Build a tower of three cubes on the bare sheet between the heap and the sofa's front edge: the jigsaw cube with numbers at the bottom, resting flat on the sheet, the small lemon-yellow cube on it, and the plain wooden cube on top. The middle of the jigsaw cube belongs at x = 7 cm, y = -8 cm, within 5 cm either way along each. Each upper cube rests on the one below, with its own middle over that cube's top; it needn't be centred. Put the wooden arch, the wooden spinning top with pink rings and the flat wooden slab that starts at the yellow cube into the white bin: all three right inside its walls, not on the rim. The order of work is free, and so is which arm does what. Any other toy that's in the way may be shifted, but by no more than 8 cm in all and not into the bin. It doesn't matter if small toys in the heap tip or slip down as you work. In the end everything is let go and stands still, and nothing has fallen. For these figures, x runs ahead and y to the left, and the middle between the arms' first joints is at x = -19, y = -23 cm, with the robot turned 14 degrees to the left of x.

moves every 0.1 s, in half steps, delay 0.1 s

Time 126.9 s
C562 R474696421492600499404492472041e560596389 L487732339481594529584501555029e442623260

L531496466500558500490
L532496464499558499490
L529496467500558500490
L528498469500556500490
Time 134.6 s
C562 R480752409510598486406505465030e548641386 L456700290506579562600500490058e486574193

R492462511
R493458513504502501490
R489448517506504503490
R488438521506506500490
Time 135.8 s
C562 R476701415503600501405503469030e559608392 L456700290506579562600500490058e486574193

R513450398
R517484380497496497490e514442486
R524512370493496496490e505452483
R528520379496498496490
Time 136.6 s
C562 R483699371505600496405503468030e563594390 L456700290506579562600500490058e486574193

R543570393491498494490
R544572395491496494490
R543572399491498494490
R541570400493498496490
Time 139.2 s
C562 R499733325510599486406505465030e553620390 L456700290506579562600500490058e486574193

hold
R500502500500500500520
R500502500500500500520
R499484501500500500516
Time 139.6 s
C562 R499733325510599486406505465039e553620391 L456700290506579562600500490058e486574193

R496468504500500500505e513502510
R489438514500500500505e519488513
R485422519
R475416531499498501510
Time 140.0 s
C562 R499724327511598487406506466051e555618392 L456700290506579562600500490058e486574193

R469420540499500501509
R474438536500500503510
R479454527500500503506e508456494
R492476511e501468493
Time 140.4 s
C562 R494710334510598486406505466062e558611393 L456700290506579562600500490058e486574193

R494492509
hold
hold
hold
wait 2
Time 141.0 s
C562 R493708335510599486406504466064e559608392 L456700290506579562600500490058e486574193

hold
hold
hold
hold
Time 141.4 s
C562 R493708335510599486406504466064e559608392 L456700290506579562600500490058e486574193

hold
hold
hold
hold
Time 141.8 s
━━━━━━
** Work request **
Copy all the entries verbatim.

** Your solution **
Build a tower of three cubes on the bare sheet between the heap and the sofa's front edge: the jigsaw cube with numbers at the bottom, resting flat on the sheet, the small lemon-yellow cube on it, and the plain wooden cube on top. The middle of the jigsaw cube belongs at x = 7 cm, y = -8 cm, within 5 cm either way along each. Each upper cube rests on the one below, with its own middle over that cube's top; it needn't be centred. Put the wooden arch, the wooden spinning top with pink rings and the flat wooden slab that starts at the yellow cube into the white bin: all three right inside its walls, not on the rim. The order of work is free, and so is which arm does what. Any other toy that's in the way may be shifted, but by no more than 8 cm in all and not into the bin. It doesn't matter if small toys in the heap tip or slip down as you work. In the end everything is let go and stands still, and nothing has fallen. For these figures, x runs ahead and y to the left, and the middle between the arms' first joints is at x = -19, y = -23 cm, with the robot turned 14 degrees to the left of x.

moves every 0.1 s, in half steps, delay 0.1 s

Time 126.9 s
C562 R474696421492600499404492472041e560596389 L487732339481594529584501555029e442623260

L531496466500558500490
L532496464499558499490
L529496467500558500490
L528498469500556500490
Time 134.6 s
C562 R480752409510598486406505465030e548641386 L456700290506579562600500490058e486574193

R492462511
R493458513504502501490
R489448517506504503490
R488438521506506500490
Time 135.8 s
C562 R476701415503600501405503469030e559608392 L456700290506579562600500490058e486574193

R513450398
R517484380497496497490e514442486
R524512370493496496490e505452483
R528520379496498496490
Time 136.6 s
C562 R483699371505600496405503468030e563594390 L456700290506579562600500490058e486574193

R543570393491498494490
R544572395491496494490
R543572399491498494490
R541570400493498496490
Time 139.2 s
C562 R499733325510599486406505465030e553620390 L456700290506579562600500490058e486574193

hold
R500502500500500500520
R500502500500500500520
R499484501500500500516
Time 139.6 s
C562 R499733325510599486406505465039e553620391 L456700290506579562600500490058e486574193

R496468504500500500505e513502510
R489438514500500500505e519488513
R485422519
R475416531499498501510
Time 140.0 s
C562 R499724327511598487406506466051e555618392 L456700290506579562600500490058e486574193

R469420540499500501509
R474438536500500503510
R479454527500500503506e508456494
R492476511e501468493
Time 140.4 s
C562 R494710334510598486406505466062e558611393 L456700290506579562600500490058e486574193

R494492509
hold
hold
hold
wait 2
Time 141.0 s
C562 R493708335510599486406504466064e559608392 L456700290506579562600500490058e486574193

hold
hold
hold
hold
Time 141.4 s
C562 R493708335510599486406504466064e559608392 L456700290506579562600500490058e486574193

hold
hold
hold
hold
Time 141.8 s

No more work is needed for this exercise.